Like most people, I’ve heard the expression that leopards don’t change their spots. It’s so commonplace that I can’t remember when I first heard it.
Here’s a picture of a leopard, with a characteristic, spotted coat.
Impressive.
I’d guess that if the photographer went back the next day, and took another picture, the spots would be in the same places. A week or month later, and the result would be the same: spots in place, not having moved.
One knows, though, that’s not what the expression means; the declaration is not about the outside of a leopard, but about its inside. The fundamental instincts of Panthera pardus don’t change, even through attempts at taming. A carnivore remains a carnivore; the taste for meat cannot be abated through circus training. The desire inside stays immutable.

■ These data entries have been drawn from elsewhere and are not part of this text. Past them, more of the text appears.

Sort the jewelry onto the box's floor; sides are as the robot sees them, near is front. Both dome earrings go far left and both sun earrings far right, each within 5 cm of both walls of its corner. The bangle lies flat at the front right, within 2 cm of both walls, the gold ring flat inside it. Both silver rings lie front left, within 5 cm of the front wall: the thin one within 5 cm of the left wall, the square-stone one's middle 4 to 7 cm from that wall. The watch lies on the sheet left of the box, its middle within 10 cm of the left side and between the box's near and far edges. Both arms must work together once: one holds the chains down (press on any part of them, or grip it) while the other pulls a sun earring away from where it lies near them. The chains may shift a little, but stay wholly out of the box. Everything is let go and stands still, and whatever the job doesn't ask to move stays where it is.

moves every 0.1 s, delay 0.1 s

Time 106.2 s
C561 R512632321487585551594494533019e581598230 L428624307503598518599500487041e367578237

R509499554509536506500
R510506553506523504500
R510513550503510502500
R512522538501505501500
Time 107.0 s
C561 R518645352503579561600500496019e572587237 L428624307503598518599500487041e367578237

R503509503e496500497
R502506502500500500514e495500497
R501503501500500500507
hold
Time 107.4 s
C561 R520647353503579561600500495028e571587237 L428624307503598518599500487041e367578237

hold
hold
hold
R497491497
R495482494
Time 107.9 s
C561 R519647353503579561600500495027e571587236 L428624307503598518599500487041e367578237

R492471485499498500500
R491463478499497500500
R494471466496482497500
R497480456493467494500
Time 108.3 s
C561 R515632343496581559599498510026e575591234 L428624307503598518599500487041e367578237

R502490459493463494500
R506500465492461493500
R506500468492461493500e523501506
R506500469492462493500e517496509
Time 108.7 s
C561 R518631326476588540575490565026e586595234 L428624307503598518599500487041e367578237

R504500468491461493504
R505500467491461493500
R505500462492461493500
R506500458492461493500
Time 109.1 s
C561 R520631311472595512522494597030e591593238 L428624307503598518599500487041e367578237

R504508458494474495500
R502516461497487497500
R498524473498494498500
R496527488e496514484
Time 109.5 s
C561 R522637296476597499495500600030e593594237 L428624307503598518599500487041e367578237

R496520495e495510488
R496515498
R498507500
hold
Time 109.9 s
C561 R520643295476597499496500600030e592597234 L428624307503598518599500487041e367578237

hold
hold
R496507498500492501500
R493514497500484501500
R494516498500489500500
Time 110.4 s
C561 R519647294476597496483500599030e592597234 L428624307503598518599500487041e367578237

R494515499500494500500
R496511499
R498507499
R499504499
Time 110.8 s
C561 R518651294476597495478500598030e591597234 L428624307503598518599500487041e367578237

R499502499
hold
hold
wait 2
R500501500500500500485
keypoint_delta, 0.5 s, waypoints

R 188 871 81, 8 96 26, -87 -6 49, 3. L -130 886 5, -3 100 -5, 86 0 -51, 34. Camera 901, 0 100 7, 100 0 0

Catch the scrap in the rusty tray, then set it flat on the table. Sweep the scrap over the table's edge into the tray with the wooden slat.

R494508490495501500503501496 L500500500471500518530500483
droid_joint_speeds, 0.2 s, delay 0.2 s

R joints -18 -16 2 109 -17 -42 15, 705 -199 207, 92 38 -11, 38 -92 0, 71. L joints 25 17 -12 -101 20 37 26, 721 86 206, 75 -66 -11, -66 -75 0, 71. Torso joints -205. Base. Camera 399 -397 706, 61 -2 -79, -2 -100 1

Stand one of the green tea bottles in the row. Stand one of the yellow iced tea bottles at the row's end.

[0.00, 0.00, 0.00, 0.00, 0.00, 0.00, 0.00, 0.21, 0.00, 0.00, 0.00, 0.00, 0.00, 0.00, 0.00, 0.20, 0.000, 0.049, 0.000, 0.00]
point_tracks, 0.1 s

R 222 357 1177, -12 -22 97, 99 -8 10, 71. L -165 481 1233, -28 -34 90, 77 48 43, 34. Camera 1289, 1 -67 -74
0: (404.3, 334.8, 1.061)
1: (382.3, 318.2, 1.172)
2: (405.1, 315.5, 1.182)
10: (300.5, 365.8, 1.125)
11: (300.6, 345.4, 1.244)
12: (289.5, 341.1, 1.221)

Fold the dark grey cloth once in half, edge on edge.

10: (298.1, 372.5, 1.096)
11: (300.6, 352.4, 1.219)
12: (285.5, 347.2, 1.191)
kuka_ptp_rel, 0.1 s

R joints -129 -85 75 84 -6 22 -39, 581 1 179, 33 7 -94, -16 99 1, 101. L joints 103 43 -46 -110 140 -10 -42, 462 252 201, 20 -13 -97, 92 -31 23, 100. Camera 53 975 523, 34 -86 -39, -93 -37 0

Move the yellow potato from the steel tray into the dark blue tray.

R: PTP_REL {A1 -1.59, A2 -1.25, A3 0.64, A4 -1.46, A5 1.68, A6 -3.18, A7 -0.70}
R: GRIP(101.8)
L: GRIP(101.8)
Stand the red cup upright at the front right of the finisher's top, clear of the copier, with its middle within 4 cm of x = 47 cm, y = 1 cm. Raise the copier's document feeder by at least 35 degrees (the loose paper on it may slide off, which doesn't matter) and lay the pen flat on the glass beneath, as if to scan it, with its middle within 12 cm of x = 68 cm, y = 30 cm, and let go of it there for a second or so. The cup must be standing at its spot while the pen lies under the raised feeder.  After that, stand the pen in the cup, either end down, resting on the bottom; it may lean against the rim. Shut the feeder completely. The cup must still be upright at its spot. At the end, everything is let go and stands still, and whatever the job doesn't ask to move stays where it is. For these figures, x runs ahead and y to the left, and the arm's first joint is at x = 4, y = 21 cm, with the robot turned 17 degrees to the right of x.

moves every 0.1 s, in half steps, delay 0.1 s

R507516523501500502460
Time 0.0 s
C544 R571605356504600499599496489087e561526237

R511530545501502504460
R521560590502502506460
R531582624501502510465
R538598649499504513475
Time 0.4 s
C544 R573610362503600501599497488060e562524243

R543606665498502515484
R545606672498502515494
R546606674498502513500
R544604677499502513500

One knows, too, that the expression isn’t really about leopards, but about men and women. It’s an underlying contention that human nature is immutable. There may be changes in a person’s life, moments that transform, to the betterment of the person. For the most part, though, many people stay the same.
They stay the same on account of a fundamental nature, but also from institutional and organizational cosseting — bolstered in narrow views, shielded from contrary points of view, encouraged to the point of being patronized — all a recipe for business as usual. Business as usual amounts to, and remains, business-as-self-interest, business-as-personal agenda, or business-as-status quo-defense.
One cannot fault a leopard for its unchanging appearance, or instincts; people-as-leopards, though, will always be a different, troubling situation.
The remedy, apart from personal transformation, is a society that allows, that encourages, free expression and debate. There will be no penultimate or ultimate moments in this debate, no final resolutions.
There is just the daily work of reading, reflecting, and writing. A good politics is an ongoing politics, and like it, good commentary is ongoing.